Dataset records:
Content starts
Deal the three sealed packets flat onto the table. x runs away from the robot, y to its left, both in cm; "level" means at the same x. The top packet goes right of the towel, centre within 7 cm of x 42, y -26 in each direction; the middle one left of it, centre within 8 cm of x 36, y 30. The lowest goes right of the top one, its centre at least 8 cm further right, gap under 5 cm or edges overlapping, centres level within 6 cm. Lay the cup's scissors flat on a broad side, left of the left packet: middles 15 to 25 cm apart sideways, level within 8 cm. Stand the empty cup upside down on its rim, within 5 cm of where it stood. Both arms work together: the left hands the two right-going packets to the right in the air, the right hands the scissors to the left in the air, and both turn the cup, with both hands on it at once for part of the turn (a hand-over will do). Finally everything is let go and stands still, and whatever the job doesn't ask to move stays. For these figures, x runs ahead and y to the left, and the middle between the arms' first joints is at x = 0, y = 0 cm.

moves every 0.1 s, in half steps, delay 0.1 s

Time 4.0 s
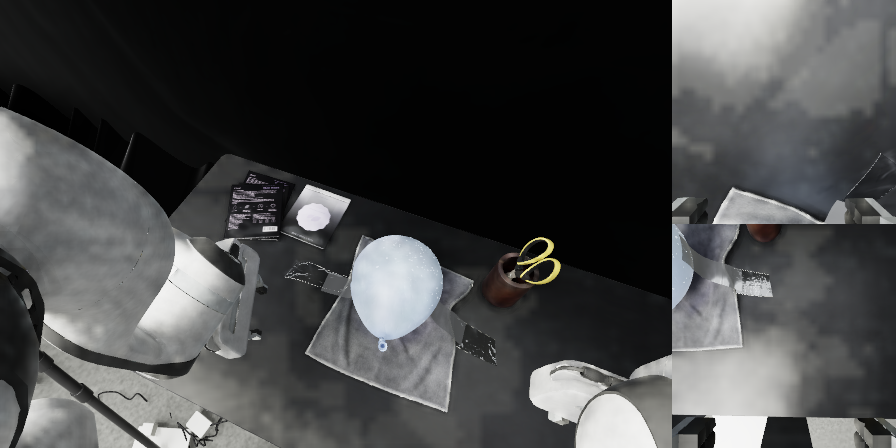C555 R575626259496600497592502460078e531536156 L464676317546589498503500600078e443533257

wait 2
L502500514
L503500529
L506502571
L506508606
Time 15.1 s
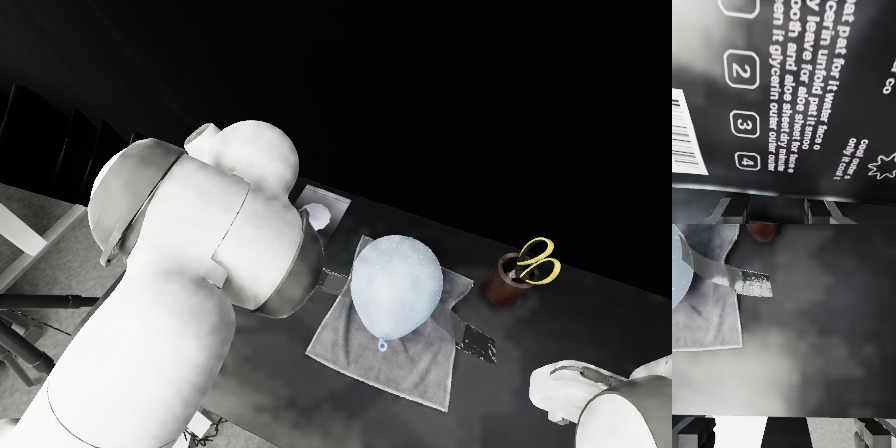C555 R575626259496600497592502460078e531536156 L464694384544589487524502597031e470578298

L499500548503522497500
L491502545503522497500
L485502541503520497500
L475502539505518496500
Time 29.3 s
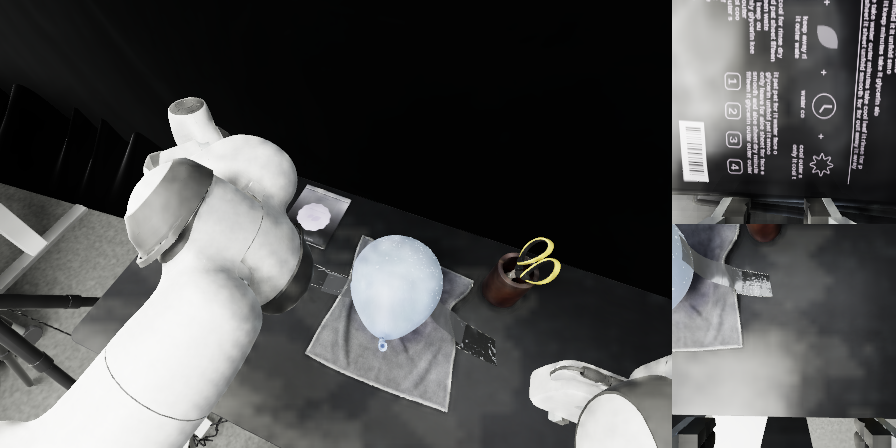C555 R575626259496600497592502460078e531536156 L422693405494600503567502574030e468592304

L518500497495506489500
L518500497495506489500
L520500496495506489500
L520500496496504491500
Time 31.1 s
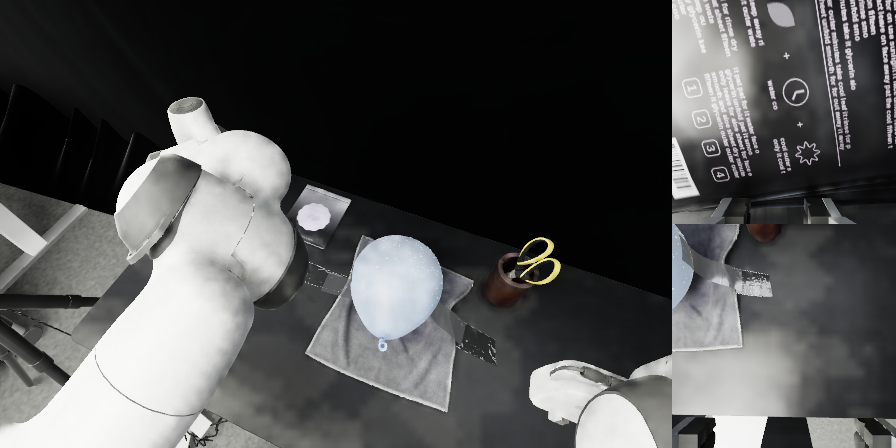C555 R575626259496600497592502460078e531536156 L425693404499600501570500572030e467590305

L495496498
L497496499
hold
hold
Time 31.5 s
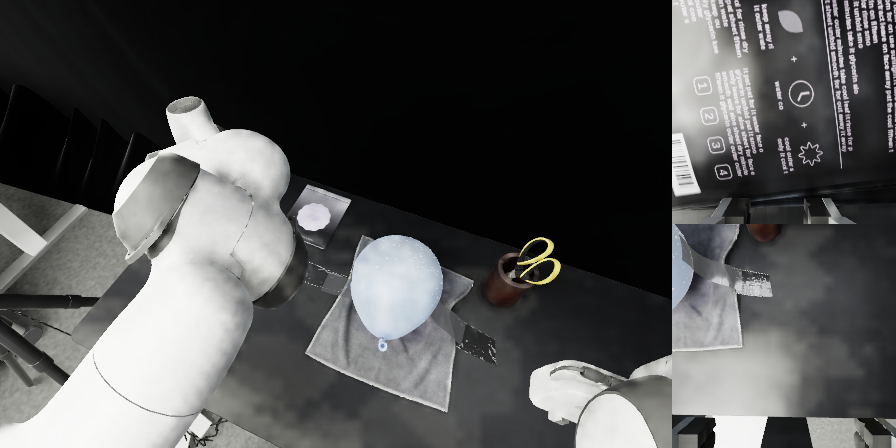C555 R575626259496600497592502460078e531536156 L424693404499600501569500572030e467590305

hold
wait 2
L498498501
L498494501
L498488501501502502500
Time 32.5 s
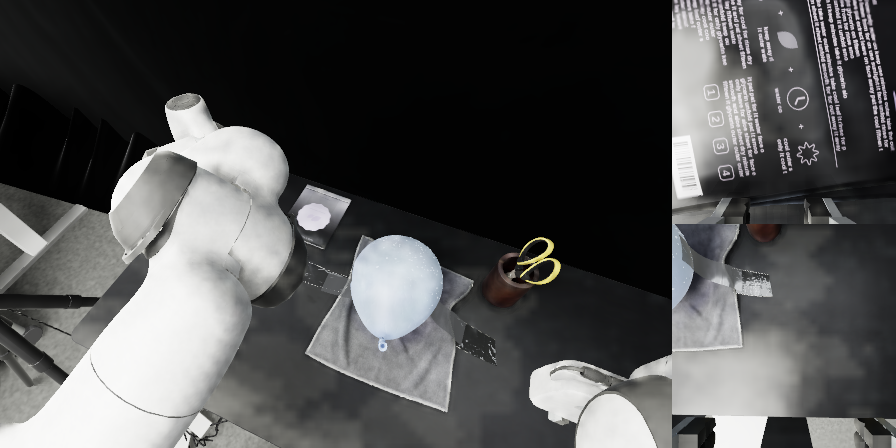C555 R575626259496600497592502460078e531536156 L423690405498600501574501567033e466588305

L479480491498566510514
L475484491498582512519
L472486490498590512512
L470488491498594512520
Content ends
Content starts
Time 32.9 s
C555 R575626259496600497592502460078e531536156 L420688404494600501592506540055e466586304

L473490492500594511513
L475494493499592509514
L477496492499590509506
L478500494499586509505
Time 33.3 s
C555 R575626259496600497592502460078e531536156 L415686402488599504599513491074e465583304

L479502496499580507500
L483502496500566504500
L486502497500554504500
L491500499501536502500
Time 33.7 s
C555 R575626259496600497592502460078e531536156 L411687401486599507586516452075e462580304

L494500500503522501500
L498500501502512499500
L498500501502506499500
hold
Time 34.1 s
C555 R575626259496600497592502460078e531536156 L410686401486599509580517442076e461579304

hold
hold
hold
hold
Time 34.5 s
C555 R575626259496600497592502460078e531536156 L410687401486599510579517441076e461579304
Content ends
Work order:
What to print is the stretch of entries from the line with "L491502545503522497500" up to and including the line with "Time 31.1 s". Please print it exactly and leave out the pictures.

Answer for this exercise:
L491502545503522497500
L485502541503520497500
L475502539505518496500
Time 29.3 s
C555 R575626259496600497592502460078e531536156 L422693405494600503567502574030e468592304

L518500497495506489500
L518500497495506489500
L520500496495506489500
L520500496496504491500
Time 31.1 s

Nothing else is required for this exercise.